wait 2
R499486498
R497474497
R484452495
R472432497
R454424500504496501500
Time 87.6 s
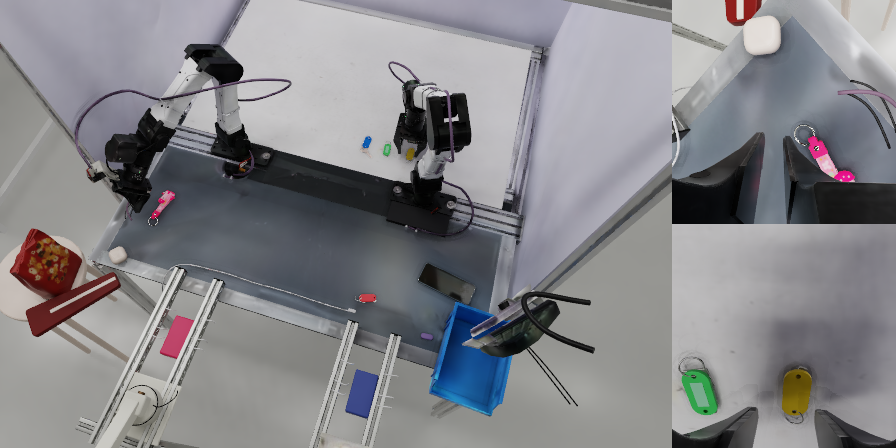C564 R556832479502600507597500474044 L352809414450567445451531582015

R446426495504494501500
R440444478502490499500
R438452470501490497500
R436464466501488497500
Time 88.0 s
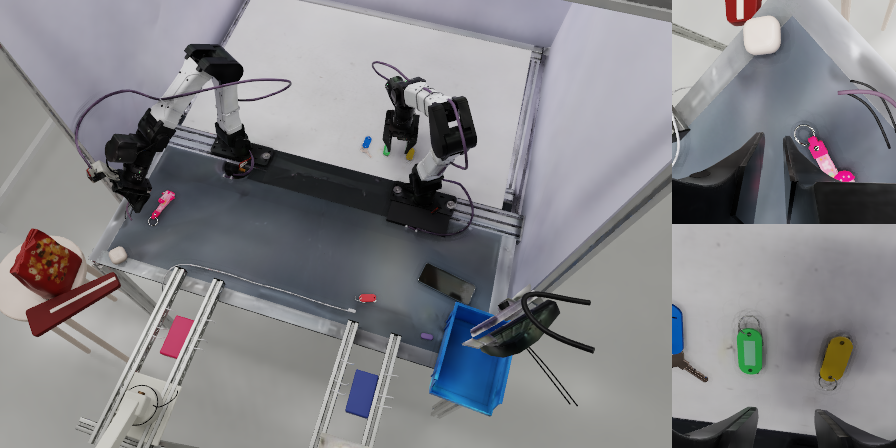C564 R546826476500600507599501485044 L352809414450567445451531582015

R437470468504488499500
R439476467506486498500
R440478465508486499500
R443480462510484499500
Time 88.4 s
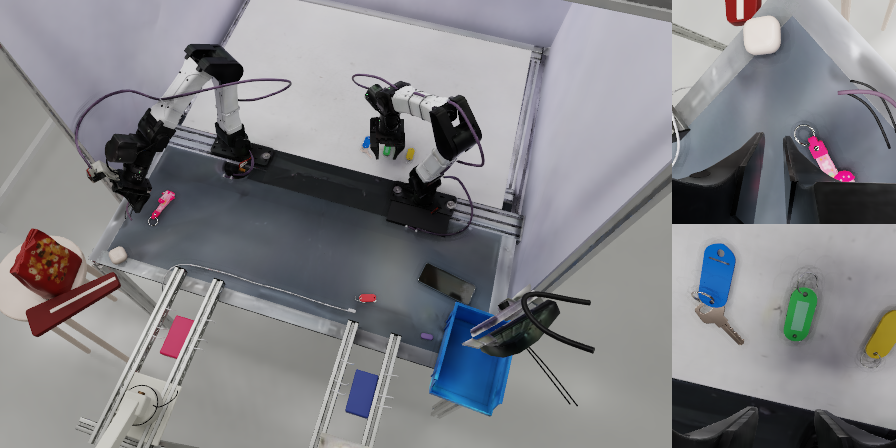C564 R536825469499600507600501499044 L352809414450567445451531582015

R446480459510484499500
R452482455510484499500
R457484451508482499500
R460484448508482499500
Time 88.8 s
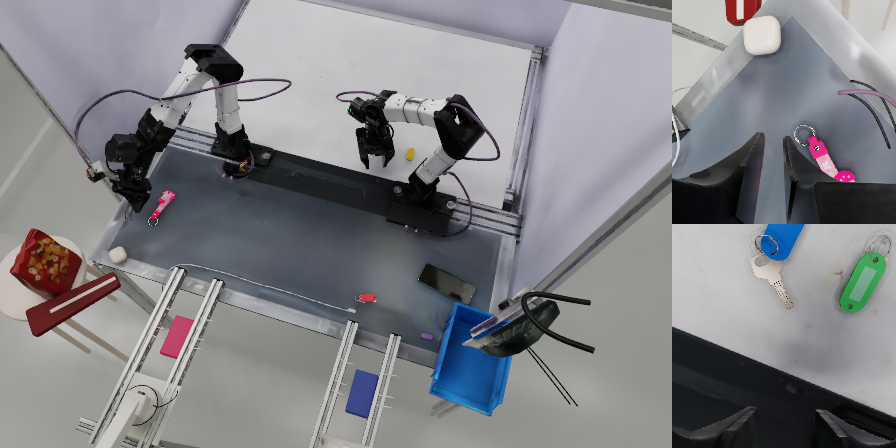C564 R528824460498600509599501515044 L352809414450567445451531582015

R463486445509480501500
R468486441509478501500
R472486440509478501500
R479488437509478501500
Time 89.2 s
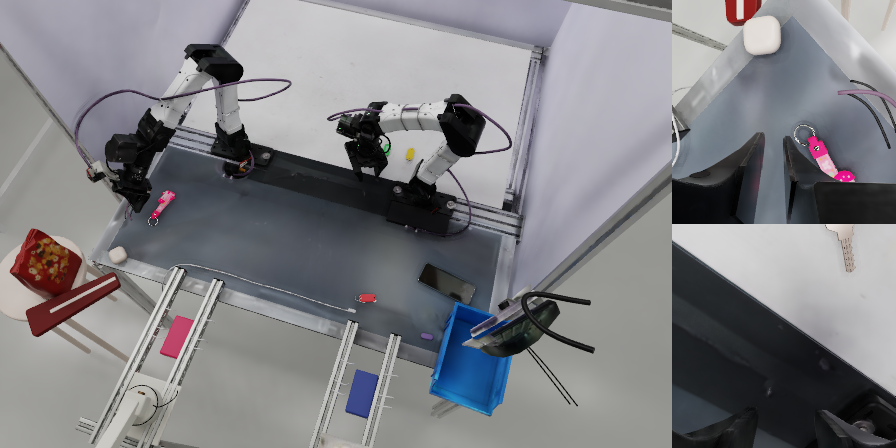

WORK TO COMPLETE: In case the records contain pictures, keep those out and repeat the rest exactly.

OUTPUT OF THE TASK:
wait 2
R499486498
R497474497
R484452495
R472432497
R454424500504496501500
Time 87.6 s
C564 R556832479502600507597500474044 L352809414450567445451531582015

R446426495504494501500
R440444478502490499500
R438452470501490497500
R436464466501488497500
Time 88.0 s
C564 R546826476500600507599501485044 L352809414450567445451531582015

R437470468504488499500
R439476467506486498500
R440478465508486499500
R443480462510484499500
Time 88.4 s
C564 R536825469499600507600501499044 L352809414450567445451531582015

R446480459510484499500
R452482455510484499500
R457484451508482499500
R460484448508482499500
Time 88.8 s
C564 R528824460498600509599501515044 L352809414450567445451531582015

R463486445509480501500
R468486441509478501500
R472486440509478501500
R479488437509478501500
Time 89.2 s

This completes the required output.